GREENBERG: The Series Shifts to Philly
Flyers columnist examines the series thus far as they move between cities
- Not the Flyers goalie. Composed as Ray Emery looks. No reason to rush Steve Mason back in.
- With its team having come from behind to win the previous game, the home crowd will be all charged up, a scenario that did nothing for the Rangers in Game 2, even after jumping to a 2-0 lead.
- Craig Berube can get Sean Couturier out against Derek Stepan to his coaching heart’s desire, although with the Rangers needing a goal in the third period Sunday at Madison Square Garden, that’s pretty much what the Flyers coach did anyway. All due respect to Stepan, he had 57 points this season, six more than Brad Richards, the Rangers’ second-line center. So who is the priority to check?

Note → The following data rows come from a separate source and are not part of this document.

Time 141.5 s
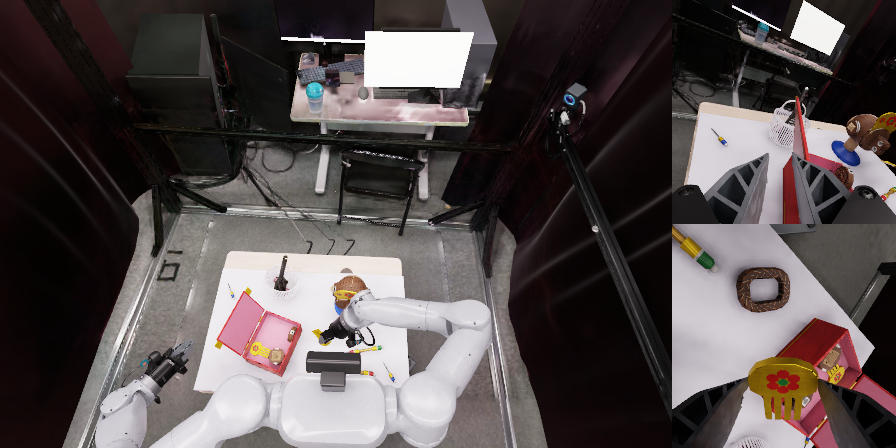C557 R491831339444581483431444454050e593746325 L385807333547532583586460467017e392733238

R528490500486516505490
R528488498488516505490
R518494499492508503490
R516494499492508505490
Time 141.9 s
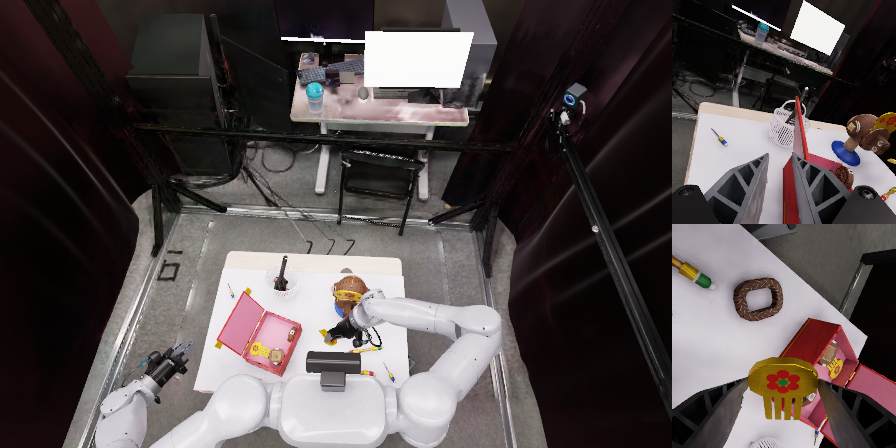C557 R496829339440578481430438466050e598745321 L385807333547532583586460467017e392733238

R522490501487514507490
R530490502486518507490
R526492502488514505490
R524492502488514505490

- Berube can match whomever he wants against 6-4, 212 pound, Rick Nash, although with all due respect to Nash, a gentleman and an Olympian, he has two goals in 18 career playoff games and, at present, 5-7 Mats Zuccarello appears just as dangerous. “You know,” said Berube before the series. “the Rangers have almost seven 20-goal scorers, too.”
- Rangers coach Alain Vigneault won’t be able to get the Brian Boyle checking line or the defense pair of Ryan McDonagh and Dan Girardi out against Claude Giroux- Jake Voracek-Scott Hartnell. That is, provided Berube really wants to fight the matchup by taking his best player off the ice. Not only can McDonagh and Girardi handle a ton of minutes, making them hard to avoid, are you that much better off having your best line against Marc Staal? Berube is not going to get away from the Flyers’ primary strength, a four-line attack.

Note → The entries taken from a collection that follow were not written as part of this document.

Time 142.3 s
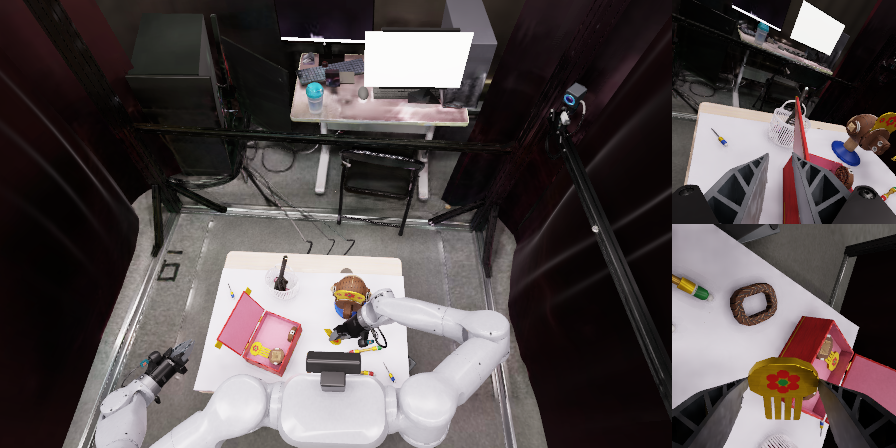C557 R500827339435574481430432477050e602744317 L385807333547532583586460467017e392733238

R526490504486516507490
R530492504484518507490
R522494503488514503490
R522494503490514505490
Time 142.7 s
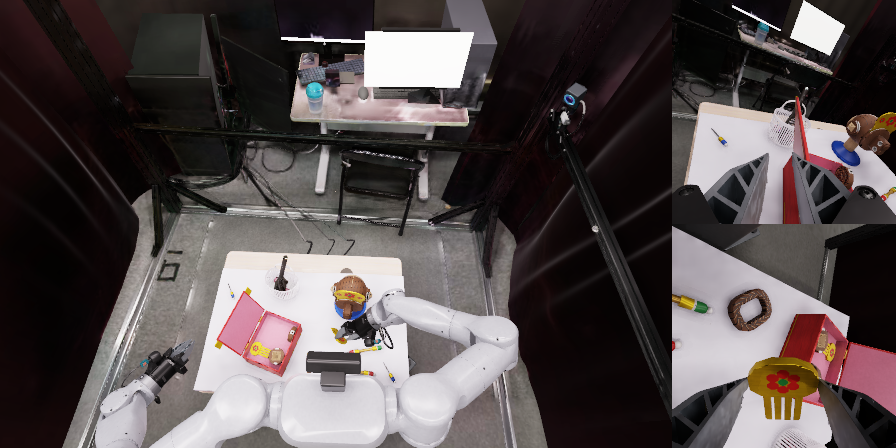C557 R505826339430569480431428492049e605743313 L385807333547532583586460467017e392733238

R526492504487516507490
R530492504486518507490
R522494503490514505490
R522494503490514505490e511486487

- The popcorn deal is a lot better at Wells Fargo, if you buy at those carts selling bottomless bags.
Nope, other than the targets of the insults from the stands, this still will be the same series it was in the first two games, never mind the difference in their outcomes. When the Flyers play with composure their advantage at forward can overcome the Rangers’ strength on defense. If the Flyers play dumb, they can’t win.
- That was a beautiful third period they played on Sunday, at long last. Ever the comeback kings this season as they rallied to victory from eleven third-period deficits, the Flyers rarely showed the smarts and the cool to check away a lead like they did in Game Two.

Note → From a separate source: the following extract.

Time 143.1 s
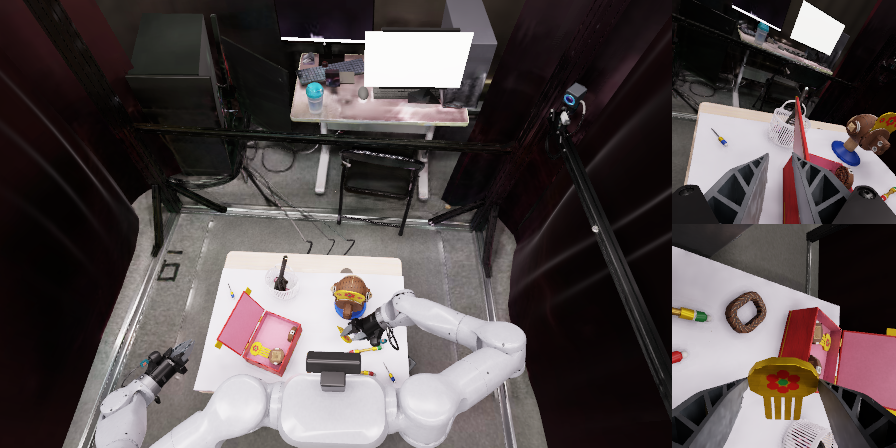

- The Flyers took only one penalty in that third frame – and really it was a bad interference call considering Nash ran straight at Nick Grossmann – and made excellent decisions with the puck that limited the Rangers to just seven shots and no superior chances against Emery.
- Only once did the Flyers give an outnumbered break by a third forward getting caught. And not at all over the 20 minutes did they venture the puck into high-risk areas. Five Flyers giveaways for the game to 12 for the Rangers was pretty much the story until the Rangers screwed up the change while pulling Henrik Lundqvist and Wayne Simmonds fought his way to center ice and carefully hit the empty net.
The first shift (by the Giroux line) set the tone. We put some pucks in deep and had an attack mentality. The rest of the team fed off it. We didn’t sit back. - Craig Berube
- We haven’t needed two playoff games on top of 82 to show us that when the Flyers don’t just give up the puck at center, they are a good team. Regardless of the Dumping vs. Carrying nitpicking that filled two off days in the aftermath of Game One, puck possession really comes down to making good decisions at the bluelines and in plays off the half wall into the slot. The Flyers made more good choices in Game Two than the Rangers and won.
- The Flyers got one break when, just 22 seconds after going ahead, a Wayne Simmonds after-the-whistle crosscheck was ruled embellished by recipient Derek Dorsett, cancelling a power play. Thereafter Berube’s team was so clean, you could hear Ranger fans’ heels squeaking on the steps as they otherwise silently went to the exits.
After the Flyers didn’t let the two early goals rattle them, their nine-game Madison Square Garden schneid proved a media issue, not a confidence one. As we saw all season for the Flyers -- one of 22 NHL teams who had winning road records -- it doesn’t where they play but how. The same goes for Games Three and Four.